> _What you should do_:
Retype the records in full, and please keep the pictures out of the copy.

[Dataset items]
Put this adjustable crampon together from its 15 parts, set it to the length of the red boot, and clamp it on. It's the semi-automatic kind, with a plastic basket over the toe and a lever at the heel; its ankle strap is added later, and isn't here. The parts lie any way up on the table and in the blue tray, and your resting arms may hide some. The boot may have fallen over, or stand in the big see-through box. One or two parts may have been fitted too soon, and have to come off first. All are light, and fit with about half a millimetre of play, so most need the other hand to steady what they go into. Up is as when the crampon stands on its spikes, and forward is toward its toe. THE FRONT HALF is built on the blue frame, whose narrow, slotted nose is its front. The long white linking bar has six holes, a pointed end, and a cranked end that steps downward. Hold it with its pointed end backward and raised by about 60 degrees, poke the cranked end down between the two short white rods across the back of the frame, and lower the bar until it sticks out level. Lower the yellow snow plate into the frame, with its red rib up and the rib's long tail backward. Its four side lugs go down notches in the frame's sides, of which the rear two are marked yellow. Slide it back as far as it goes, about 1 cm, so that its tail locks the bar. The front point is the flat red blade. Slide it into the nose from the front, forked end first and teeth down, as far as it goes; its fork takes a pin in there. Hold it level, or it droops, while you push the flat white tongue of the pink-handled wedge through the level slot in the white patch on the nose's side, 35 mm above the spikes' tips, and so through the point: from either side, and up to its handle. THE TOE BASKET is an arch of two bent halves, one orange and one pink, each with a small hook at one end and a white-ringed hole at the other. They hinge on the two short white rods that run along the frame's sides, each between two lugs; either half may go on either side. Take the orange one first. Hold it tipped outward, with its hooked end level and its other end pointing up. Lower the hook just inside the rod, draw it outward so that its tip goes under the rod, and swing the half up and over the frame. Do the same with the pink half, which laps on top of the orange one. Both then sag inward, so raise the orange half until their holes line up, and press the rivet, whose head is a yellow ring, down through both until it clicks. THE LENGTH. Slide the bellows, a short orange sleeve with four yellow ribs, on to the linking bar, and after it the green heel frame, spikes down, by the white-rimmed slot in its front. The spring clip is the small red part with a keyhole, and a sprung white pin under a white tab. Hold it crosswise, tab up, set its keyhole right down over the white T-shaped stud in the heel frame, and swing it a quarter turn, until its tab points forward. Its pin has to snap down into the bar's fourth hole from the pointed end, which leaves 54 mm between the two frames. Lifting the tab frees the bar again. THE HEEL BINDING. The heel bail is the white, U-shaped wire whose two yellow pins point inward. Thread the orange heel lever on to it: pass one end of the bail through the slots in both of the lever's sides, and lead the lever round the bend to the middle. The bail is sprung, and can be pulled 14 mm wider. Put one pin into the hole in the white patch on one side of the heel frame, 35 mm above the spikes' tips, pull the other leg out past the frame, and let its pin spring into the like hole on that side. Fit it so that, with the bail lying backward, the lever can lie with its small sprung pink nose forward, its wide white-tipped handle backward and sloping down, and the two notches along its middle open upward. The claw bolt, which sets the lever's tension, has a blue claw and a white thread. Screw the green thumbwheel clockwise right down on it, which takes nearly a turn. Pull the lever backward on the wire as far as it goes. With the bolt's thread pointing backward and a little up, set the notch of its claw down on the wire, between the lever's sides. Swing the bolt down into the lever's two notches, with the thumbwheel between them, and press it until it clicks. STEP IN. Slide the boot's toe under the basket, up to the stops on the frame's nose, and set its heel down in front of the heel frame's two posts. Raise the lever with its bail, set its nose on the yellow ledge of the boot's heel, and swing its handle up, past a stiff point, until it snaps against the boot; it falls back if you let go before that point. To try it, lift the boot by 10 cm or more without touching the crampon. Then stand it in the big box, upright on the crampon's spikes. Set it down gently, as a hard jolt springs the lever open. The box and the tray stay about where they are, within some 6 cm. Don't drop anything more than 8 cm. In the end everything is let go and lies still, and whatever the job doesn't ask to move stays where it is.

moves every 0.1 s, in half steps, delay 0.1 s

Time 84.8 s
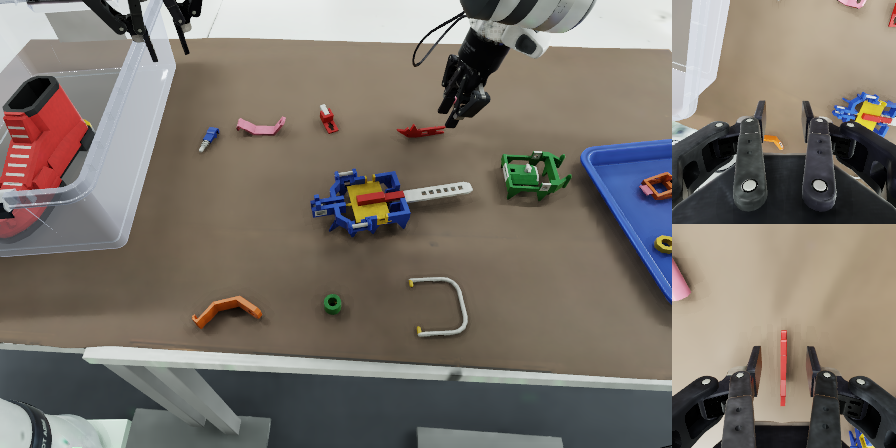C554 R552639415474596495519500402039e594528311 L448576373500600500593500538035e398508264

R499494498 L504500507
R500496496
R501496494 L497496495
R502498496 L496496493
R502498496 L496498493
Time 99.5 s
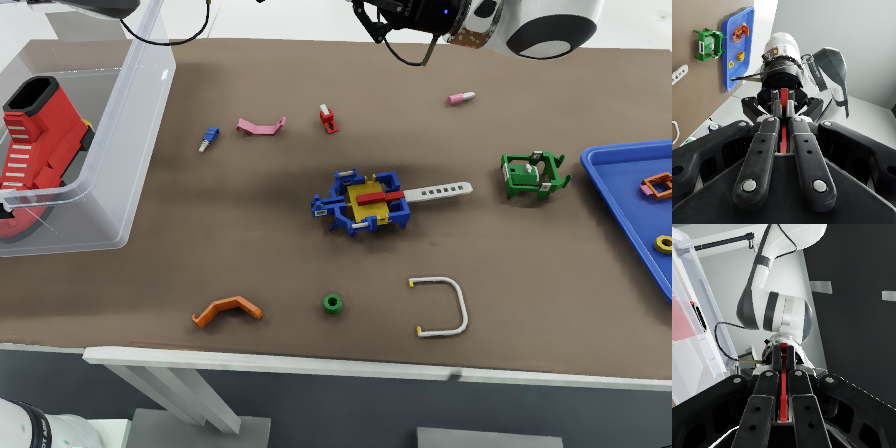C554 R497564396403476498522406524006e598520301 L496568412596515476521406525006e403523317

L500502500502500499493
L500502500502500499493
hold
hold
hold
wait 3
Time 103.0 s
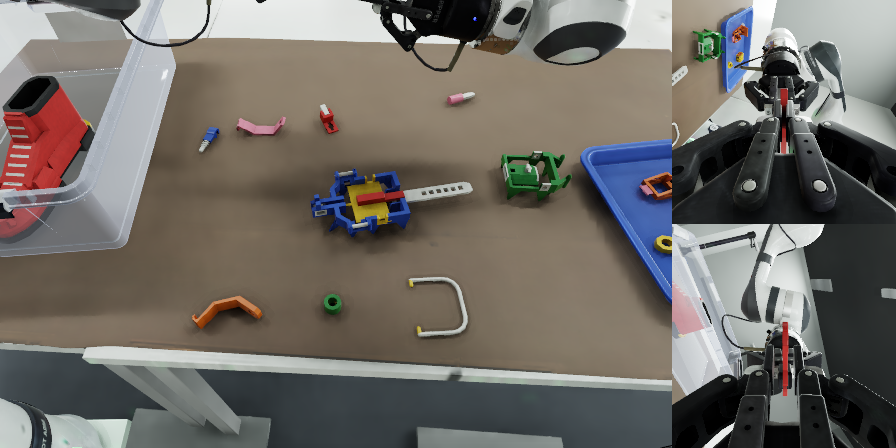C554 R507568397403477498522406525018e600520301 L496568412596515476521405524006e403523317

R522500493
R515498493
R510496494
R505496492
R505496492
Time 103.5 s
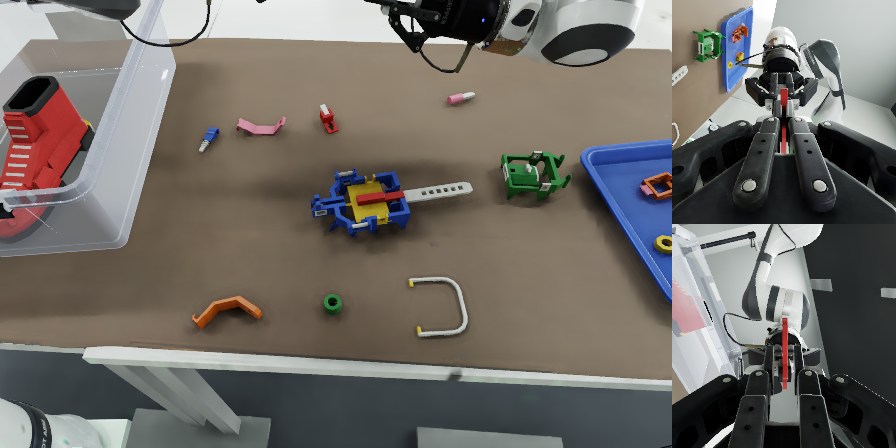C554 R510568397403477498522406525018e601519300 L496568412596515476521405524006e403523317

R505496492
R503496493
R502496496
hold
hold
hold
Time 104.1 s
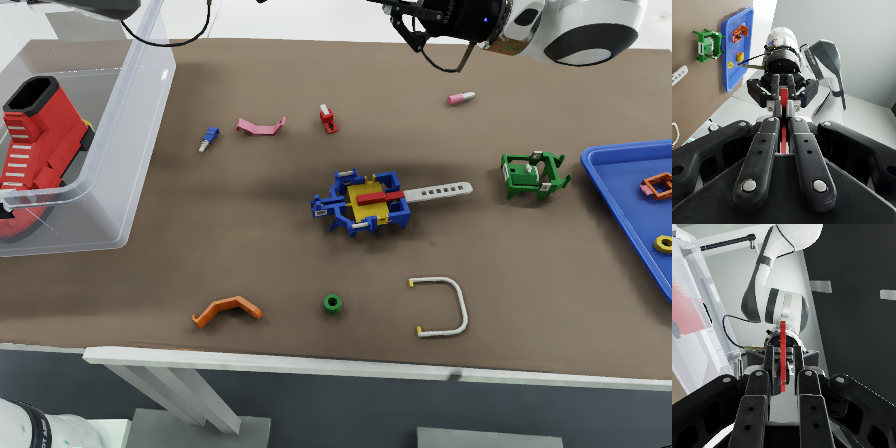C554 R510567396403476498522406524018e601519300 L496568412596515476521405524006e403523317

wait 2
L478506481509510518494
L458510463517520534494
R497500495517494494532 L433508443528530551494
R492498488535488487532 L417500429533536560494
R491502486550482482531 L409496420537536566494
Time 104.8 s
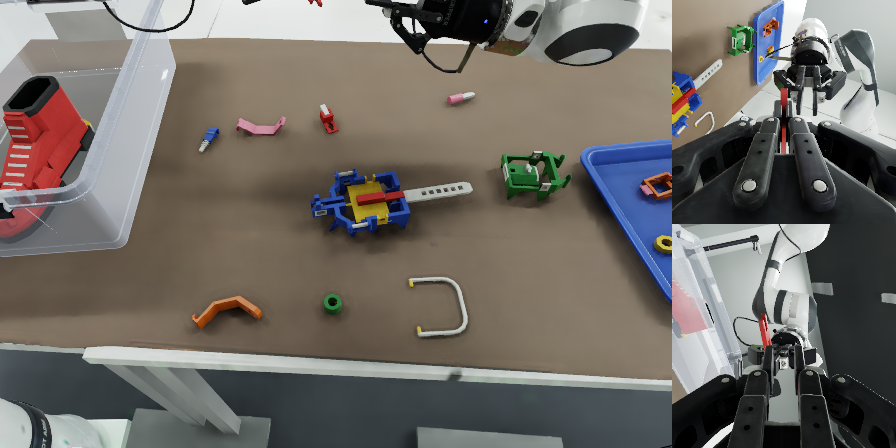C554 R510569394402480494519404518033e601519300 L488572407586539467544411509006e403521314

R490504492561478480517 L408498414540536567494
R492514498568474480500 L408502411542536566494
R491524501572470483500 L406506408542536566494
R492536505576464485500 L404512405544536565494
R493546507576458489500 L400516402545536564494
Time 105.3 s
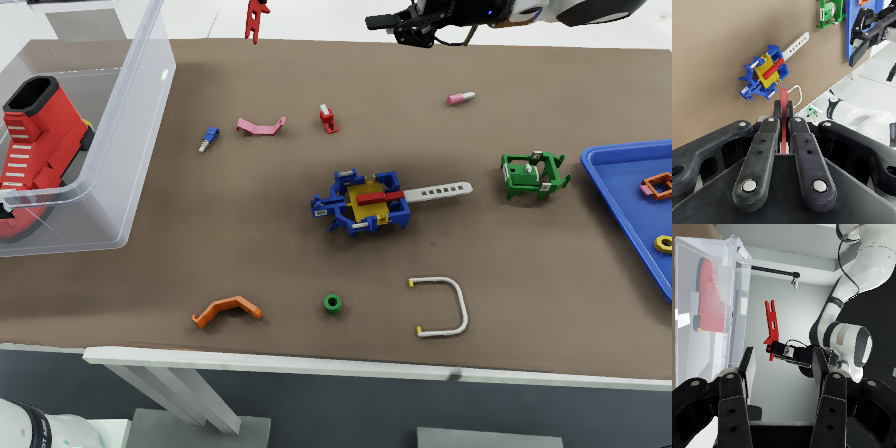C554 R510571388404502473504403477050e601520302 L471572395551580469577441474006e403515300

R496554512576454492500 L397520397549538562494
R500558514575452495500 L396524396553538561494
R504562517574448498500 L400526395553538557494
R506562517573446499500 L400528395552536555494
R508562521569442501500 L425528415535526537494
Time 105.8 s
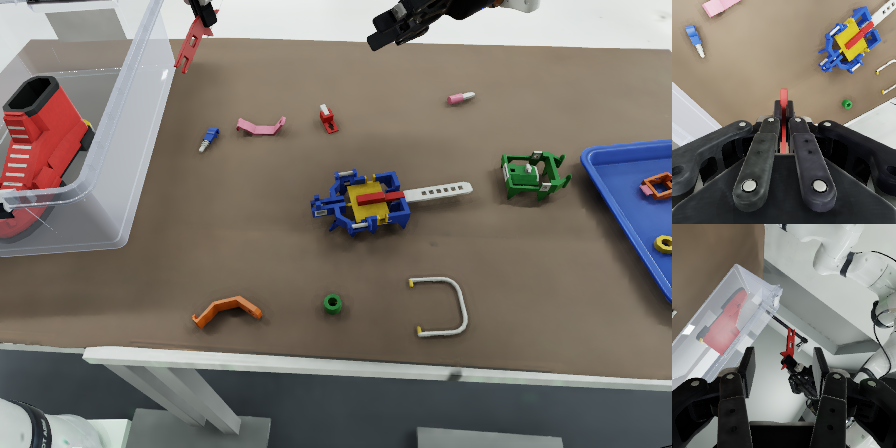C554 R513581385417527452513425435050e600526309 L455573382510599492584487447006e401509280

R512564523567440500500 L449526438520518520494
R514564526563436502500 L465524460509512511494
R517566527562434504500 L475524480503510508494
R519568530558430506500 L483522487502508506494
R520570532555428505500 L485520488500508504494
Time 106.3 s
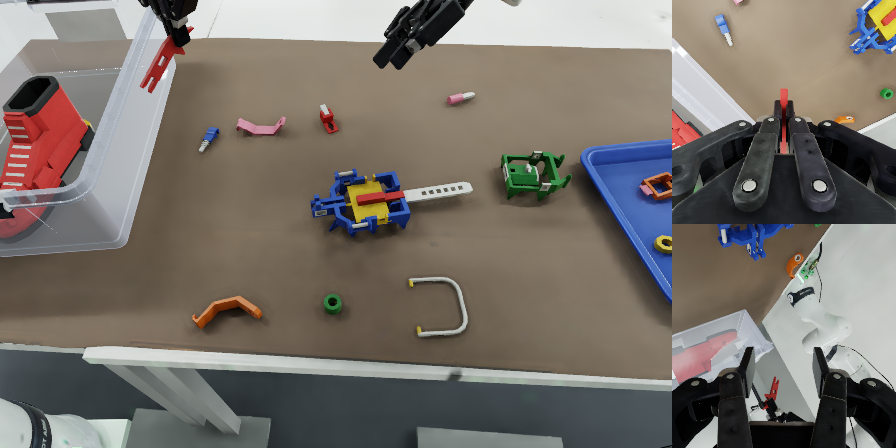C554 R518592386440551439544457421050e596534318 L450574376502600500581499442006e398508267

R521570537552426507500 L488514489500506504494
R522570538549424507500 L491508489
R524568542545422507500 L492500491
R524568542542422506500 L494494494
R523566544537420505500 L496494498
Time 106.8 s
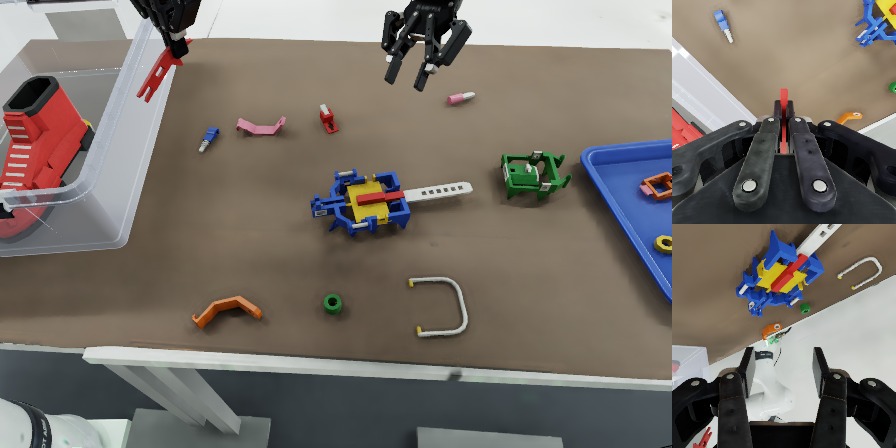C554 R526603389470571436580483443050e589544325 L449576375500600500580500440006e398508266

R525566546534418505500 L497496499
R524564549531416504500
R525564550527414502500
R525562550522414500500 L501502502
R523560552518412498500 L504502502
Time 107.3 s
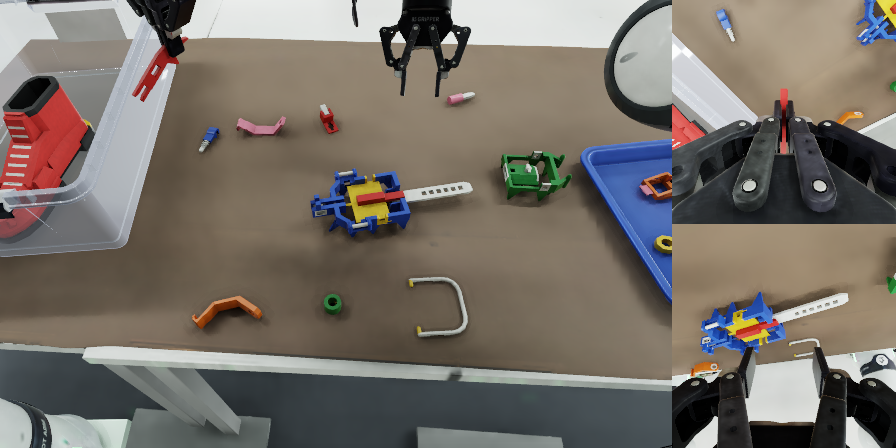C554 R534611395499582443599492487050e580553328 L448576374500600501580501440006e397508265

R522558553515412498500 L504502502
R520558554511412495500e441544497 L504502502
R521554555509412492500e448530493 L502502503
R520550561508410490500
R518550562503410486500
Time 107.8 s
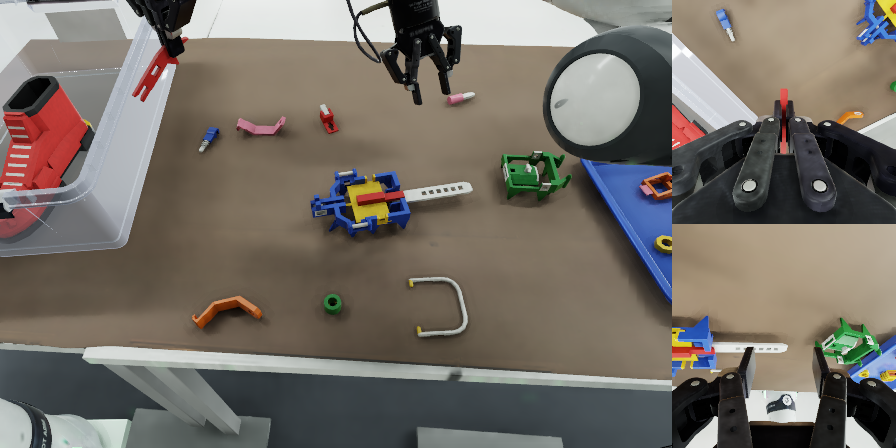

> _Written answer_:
Put this adjustable crampon together from its 15 parts, set it to the length of the red boot, and clamp it on. It's the semi-automatic kind, with a plastic basket over the toe and a lever at the heel; its ankle strap is added later, and isn't here. The parts lie any way up on the table and in the blue tray, and your resting arms may hide some. The boot may have fallen over, or stand in the big see-through box. One or two parts may have been fitted too soon, and have to come off first. All are light, and fit with about half a millimetre of play, so most need the other hand to steady what they go into. Up is as when the crampon stands on its spikes, and forward is toward its toe. THE FRONT HALF is built on the blue frame, whose narrow, slotted nose is its front. The long white linking bar has six holes, a pointed end, and a cranked end that steps downward. Hold it with its pointed end backward and raised by about 60 degrees, poke the cranked end down between the two short white rods across the back of the frame, and lower the bar until it sticks out level. Lower the yellow snow plate into the frame, with its red rib up and the rib's long tail backward. Its four side lugs go down notches in the frame's sides, of which the rear two are marked yellow. Slide it back as far as it goes, about 1 cm, so that its tail locks the bar. The front point is the flat red blade. Slide it into the nose from the front, forked end first and teeth down, as far as it goes; its fork takes a pin in there. Hold it level, or it droops, while you push the flat white tongue of the pink-handled wedge through the level slot in the white patch on the nose's side, 35 mm above the spikes' tips, and so through the point: from either side, and up to its handle. THE TOE BASKET is an arch of two bent halves, one orange and one pink, each with a small hook at one end and a white-ringed hole at the other. They hinge on the two short white rods that run along the frame's sides, each between two lugs; either half may go on either side. Take the orange one first. Hold it tipped outward, with its hooked end level and its other end pointing up. Lower the hook just inside the rod, draw it outward so that its tip goes under the rod, and swing the half up and over the frame. Do the same with the pink half, which laps on top of the orange one. Both then sag inward, so raise the orange half until their holes line up, and press the rivet, whose head is a yellow ring, down through both until it clicks. THE LENGTH. Slide the bellows, a short orange sleeve with four yellow ribs, on to the linking bar, and after it the green heel frame, spikes down, by the white-rimmed slot in its front. The spring clip is the small red part with a keyhole, and a sprung white pin under a white tab. Hold it crosswise, tab up, set its keyhole right down over the white T-shaped stud in the heel frame, and swing it a quarter turn, until its tab points forward. Its pin has to snap down into the bar's fourth hole from the pointed end, which leaves 54 mm between the two frames. Lifting the tab frees the bar again. THE HEEL BINDING. The heel bail is the white, U-shaped wire whose two yellow pins point inward. Thread the orange heel lever on to it: pass one end of the bail through the slots in both of the lever's sides, and lead the lever round the bend to the middle. The bail is sprung, and can be pulled 14 mm wider. Put one pin into the hole in the white patch on one side of the heel frame, 35 mm above the spikes' tips, pull the other leg out past the frame, and let its pin spring into the like hole on that side. Fit it so that, with the bail lying backward, the lever can lie with its small sprung pink nose forward, its wide white-tipped handle backward and sloping down, and the two notches along its middle open upward. The claw bolt, which sets the lever's tension, has a blue claw and a white thread. Screw the green thumbwheel clockwise right down on it, which takes nearly a turn. Pull the lever backward on the wire as far as it goes. With the bolt's thread pointing backward and a little up, set the notch of its claw down on the wire, between the lever's sides. Swing the bolt down into the lever's two notches, with the thumbwheel between them, and press it until it clicks. STEP IN. Slide the boot's toe under the basket, up to the stops on the frame's nose, and set its heel down in front of the heel frame's two posts. Raise the lever with its bail, set its nose on the yellow ledge of the boot's heel, and swing its handle up, past a stiff point, until it snaps against the boot; it falls back if you let go before that point. To try it, lift the boot by 10 cm or more without touching the crampon. Then stand it in the big box, upright on the crampon's spikes. Set it down gently, as a hard jolt springs the lever open. The box and the tray stay about where they are, within some 6 cm. Don't drop anything more than 8 cm. In the end everything is let go and lies still, and whatever the job doesn't ask to move stays where it is.

moves every 0.1 s, in half steps, delay 0.1 s

Time 84.8 s
C554 R552639415474596495519500402039e594528311 L448576373500600500593500538035e398508264

R499494498 L504500507
R500496496
R501496494 L497496495
R502498496 L496496493
R502498496 L496498493
Time 99.5 s
C554 R497564396403476498522406524006e598520301 L496568412596515476521406525006e403523317

L500502500502500499493
L500502500502500499493
hold
hold
hold
wait 3
Time 103.0 s
C554 R507568397403477498522406525018e600520301 L496568412596515476521405524006e403523317

R522500493
R515498493
R510496494
R505496492
R505496492
Time 103.5 s
C554 R510568397403477498522406525018e601519300 L496568412596515476521405524006e403523317

R505496492
R503496493
R502496496
hold
hold
hold
Time 104.1 s
C554 R510567396403476498522406524018e601519300 L496568412596515476521405524006e403523317

wait 2
L478506481509510518494
L458510463517520534494
R497500495517494494532 L433508443528530551494
R492498488535488487532 L417500429533536560494
R491502486550482482531 L409496420537536566494
Time 104.8 s
C554 R510569394402480494519404518033e601519300 L488572407586539467544411509006e403521314

R490504492561478480517 L408498414540536567494
R492514498568474480500 L408502411542536566494
R491524501572470483500 L406506408542536566494
R492536505576464485500 L404512405544536565494
R493546507576458489500 L400516402545536564494
Time 105.3 s
C554 R510571388404502473504403477050e601520302 L471572395551580469577441474006e403515300

R496554512576454492500 L397520397549538562494
R500558514575452495500 L396524396553538561494
R504562517574448498500 L400526395553538557494
R506562517573446499500 L400528395552536555494
R508562521569442501500 L425528415535526537494
Time 105.8 s
C554 R513581385417527452513425435050e600526309 L455573382510599492584487447006e401509280

R512564523567440500500 L449526438520518520494
R514564526563436502500 L465524460509512511494
R517566527562434504500 L475524480503510508494
R519568530558430506500 L483522487502508506494
R520570532555428505500 L485520488500508504494
Time 106.3 s
C554 R518592386440551439544457421050e596534318 L450574376502600500581499442006e398508267

R521570537552426507500 L488514489500506504494
R522570538549424507500 L491508489
R524568542545422507500 L492500491
R524568542542422506500 L494494494
R523566544537420505500 L496494498
Time 106.8 s
C554 R526603389470571436580483443050e589544325 L449576375500600500580500440006e398508266

R525566546534418505500 L497496499
R524564549531416504500
R525564550527414502500
R525562550522414500500 L501502502
R523560552518412498500 L504502502
Time 107.3 s
C554 R534611395499582443599492487050e580553328 L448576374500600501580501440006e397508265

R522558553515412498500 L504502502
R520558554511412495500e441544497 L504502502
R521554555509412492500e448530493 L502502503
R520550561508410490500
R518550562503410486500
Time 107.8 s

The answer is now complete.